Munculnya obat kimiawi sintesis Pada permulaan abad ke-20, obat-
obat kimia sintesis mulai tampak kemajuannya, dengan ditemukannya
obat-obat termashyur, yaitu salvarsan dan aspirin sebagai pelopor, yang
kemudian disusul oleh sejumlah obat lain. Pendobrakan sejati baru

tercapai dengan penemuan dan penggunaan kemoterapeutika sulfatilamid
(1935) dan penisilin (1940). Sebetulnya, sudah lebih dari dua ribu tahun
diketahui bahwa borok bernanah dapat disembuhkan dengan menutupi
luka menggunakan kapang-kapang tertentu, tetapi baru pada tahun 1928
khasiat ini diselidiki secara ilmiah oleh penemu penisilin Dr. Alexander
Fleming (Anief, 2004).
Sejak tahun 1945 ilmu kimia, fisika dan kedokteran berkembang
pesat (misalnya: sintesa kimia, fermentasi, teknologi rekombinan DNA)
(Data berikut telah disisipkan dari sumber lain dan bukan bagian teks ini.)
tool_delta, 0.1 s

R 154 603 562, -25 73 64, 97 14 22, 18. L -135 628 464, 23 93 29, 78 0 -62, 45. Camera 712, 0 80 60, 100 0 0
dan hal ini menguntungkan sekali bagi penelitian sistematis obat-obat
baru. Beribu-ribu zat sintetik telah ditemukan, rata-rata 500 zat
mengakibatkan perkembangan revolusioner di bidan farmakoterapi.
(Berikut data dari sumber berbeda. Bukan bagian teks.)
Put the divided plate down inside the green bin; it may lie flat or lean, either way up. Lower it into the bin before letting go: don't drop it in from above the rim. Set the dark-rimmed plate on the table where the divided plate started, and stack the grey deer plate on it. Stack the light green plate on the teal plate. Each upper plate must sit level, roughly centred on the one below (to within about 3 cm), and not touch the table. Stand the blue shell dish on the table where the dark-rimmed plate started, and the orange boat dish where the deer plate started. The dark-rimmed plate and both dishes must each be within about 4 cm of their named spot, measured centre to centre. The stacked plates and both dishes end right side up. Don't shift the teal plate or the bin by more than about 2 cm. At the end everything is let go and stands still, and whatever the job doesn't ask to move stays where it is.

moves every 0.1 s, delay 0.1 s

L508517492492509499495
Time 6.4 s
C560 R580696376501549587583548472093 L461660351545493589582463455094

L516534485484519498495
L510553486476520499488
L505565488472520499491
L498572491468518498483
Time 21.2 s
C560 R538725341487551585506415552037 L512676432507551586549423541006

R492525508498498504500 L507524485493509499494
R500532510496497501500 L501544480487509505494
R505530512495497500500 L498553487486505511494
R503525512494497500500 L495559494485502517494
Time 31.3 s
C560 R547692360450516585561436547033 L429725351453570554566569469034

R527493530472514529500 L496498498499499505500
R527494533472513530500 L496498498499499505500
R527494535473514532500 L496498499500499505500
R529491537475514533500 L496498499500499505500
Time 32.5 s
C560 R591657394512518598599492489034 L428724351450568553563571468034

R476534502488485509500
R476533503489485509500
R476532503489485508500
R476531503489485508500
Kebanyakan obat kuno ditinggalkan dan diganti dengan obat-obat
mutakhir (Hariana, 2004).
Di lapangan, etnofarmasis mempelajari tentang tanaman yang
digunakan oleh masyarakat asli. Etnofarmasis mendokumentasikan
pengetahuan tentang tanaman yang bermanfaat dan yang beracun,
menyeleksi dan mengoleksi tanaman untuk budidaya dan perlindungan.
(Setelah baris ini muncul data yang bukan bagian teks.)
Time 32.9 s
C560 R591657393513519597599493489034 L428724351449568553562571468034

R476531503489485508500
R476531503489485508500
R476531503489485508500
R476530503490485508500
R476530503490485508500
Proses koleksi tanaman menggunakan metode standar meliputi preparasi
spesimen tanaman (herbaria). Tim etnofarmasis mendeskripsikan
penyakit kemudian dikomunikasikan dengan tabib tradisional dengan
melakukan proses wawancara. Hal ini difokuskan pada tanda-tanda dan
gejala umum dan yang mudah dikenali. Apabila penyakit telah dikenali
dan digambarkan secara sama maka pengobatan dengan tanaman untuk

penyakit tersebut dicatat secara rinci oleh etnofarmasis. Jika beberapa
tabib menyatakan hal yang sama maka tanaman tersebut kemudian
dikoleksi (Setiawan, 2004).
Tinjauan Umum farmagologi
Istilah farmakognosi pertama kali dicetuskan oleh C.A. Seydler
(1815), seorang peneliti kedokteran di Haalle, Jerman, dalam disertasinya
berjudul Analecta Pharmacognostica. Farmakognosi berasal dari bahasa
Yunani, pharmacon yang artinya itu obat (ditulis dalam tanda petik
karena obat disini maksudnya adalah obat alam, bukan obat sintetis) dan
gnosis yang artinya pengetahuan. Jadi farmakognosi adalah pengetahuan
tentang obat-obatan alamiah (Gunawan, 2004).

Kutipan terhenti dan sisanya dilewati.